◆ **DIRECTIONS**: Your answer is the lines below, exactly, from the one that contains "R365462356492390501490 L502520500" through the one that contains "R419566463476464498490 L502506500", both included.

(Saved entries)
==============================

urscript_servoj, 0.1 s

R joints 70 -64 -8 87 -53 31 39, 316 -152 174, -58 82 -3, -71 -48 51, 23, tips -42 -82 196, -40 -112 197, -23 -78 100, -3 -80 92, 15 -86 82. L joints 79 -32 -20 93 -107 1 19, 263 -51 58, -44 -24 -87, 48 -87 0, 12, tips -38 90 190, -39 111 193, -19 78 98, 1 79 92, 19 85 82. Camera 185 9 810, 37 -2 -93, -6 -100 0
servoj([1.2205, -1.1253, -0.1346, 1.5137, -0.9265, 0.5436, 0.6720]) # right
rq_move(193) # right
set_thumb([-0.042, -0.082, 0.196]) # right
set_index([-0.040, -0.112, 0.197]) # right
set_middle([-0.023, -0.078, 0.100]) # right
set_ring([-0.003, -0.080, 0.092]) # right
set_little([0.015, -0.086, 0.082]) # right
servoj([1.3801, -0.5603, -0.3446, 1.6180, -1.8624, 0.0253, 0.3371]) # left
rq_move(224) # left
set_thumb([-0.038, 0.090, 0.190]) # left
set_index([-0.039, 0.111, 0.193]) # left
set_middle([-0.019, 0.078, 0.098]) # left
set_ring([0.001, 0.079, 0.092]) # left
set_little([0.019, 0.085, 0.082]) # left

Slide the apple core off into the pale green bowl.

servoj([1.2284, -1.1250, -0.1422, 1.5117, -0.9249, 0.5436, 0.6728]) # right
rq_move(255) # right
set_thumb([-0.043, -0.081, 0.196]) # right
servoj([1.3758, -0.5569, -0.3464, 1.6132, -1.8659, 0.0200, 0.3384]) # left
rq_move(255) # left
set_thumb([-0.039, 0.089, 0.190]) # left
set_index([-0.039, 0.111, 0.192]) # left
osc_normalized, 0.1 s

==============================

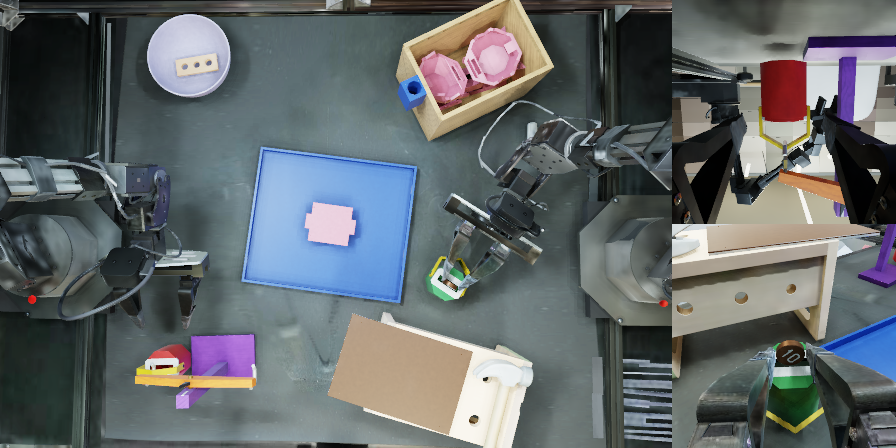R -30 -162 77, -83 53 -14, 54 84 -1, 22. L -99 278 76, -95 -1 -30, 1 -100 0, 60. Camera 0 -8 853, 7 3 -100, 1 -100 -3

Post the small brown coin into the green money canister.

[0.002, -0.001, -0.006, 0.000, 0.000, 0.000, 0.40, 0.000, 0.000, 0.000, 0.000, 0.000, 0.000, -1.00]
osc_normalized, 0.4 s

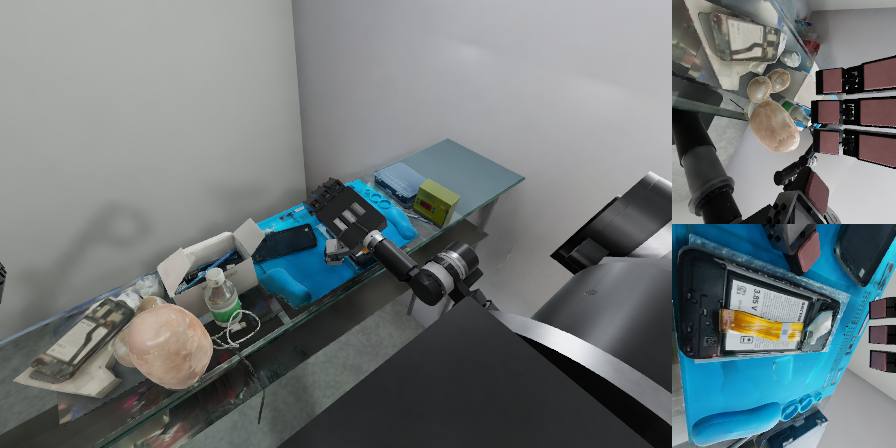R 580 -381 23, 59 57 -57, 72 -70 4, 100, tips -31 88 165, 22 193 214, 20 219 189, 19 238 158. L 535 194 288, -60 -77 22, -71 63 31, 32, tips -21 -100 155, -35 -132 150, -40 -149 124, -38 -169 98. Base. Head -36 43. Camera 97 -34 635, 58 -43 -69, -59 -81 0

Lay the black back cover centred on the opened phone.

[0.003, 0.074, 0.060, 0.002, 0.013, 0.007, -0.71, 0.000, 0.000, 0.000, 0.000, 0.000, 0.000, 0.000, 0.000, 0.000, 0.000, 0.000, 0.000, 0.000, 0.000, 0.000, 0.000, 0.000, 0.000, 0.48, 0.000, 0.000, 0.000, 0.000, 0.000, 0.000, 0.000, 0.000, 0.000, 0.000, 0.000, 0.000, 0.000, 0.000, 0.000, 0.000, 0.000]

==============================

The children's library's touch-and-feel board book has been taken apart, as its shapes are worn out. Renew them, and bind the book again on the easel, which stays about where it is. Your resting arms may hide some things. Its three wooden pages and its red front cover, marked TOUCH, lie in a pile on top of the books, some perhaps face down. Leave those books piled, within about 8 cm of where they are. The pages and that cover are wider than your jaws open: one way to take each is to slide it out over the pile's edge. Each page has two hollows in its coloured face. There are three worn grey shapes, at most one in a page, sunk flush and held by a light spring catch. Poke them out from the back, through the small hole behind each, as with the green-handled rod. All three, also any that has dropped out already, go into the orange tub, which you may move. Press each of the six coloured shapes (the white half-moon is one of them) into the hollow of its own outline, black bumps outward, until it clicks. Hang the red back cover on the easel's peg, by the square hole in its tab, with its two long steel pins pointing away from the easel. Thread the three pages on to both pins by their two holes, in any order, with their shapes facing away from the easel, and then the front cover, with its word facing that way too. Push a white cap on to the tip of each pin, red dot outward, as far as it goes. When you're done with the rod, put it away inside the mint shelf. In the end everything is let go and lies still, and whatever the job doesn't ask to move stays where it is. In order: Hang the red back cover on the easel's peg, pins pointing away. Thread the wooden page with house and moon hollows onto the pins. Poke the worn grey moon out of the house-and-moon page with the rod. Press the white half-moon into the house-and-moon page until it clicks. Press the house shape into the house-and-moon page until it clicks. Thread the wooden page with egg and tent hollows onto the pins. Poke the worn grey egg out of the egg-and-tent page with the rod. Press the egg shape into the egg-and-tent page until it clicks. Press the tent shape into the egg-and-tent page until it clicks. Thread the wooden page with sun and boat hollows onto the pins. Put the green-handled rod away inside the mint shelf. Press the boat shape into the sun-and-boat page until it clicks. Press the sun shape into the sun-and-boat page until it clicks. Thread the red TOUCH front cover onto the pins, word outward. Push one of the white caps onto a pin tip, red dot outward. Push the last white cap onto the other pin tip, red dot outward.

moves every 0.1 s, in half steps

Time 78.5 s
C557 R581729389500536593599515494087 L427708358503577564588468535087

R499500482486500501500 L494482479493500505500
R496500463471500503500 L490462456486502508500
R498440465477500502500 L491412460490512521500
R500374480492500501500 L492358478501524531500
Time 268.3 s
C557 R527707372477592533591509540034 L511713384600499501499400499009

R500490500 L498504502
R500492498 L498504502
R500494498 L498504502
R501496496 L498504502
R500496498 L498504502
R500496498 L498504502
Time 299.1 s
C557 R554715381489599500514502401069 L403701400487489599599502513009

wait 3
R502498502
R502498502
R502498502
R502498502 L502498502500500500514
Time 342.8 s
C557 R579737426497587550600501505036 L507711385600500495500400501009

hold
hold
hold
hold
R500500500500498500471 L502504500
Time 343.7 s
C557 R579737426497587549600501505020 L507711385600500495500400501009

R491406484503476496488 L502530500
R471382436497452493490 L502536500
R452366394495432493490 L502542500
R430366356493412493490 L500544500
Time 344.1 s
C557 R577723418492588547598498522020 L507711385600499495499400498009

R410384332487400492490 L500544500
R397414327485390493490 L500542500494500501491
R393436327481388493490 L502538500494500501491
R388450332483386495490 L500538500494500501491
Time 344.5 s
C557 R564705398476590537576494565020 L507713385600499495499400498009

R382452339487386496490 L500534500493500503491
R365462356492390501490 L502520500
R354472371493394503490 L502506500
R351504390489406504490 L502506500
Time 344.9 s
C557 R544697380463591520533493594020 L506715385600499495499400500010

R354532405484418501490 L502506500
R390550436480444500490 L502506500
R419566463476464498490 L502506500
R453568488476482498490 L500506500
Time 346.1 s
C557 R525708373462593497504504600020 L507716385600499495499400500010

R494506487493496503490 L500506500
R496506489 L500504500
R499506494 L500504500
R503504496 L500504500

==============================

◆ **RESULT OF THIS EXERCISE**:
R365462356492390501490 L502520500
R354472371493394503490 L502506500
R351504390489406504490 L502506500
Time 344.9 s
C557 R544697380463591520533493594020 L506715385600499495499400500010

R354532405484418501490 L502506500
R390550436480444500490 L502506500
R419566463476464498490 L502506500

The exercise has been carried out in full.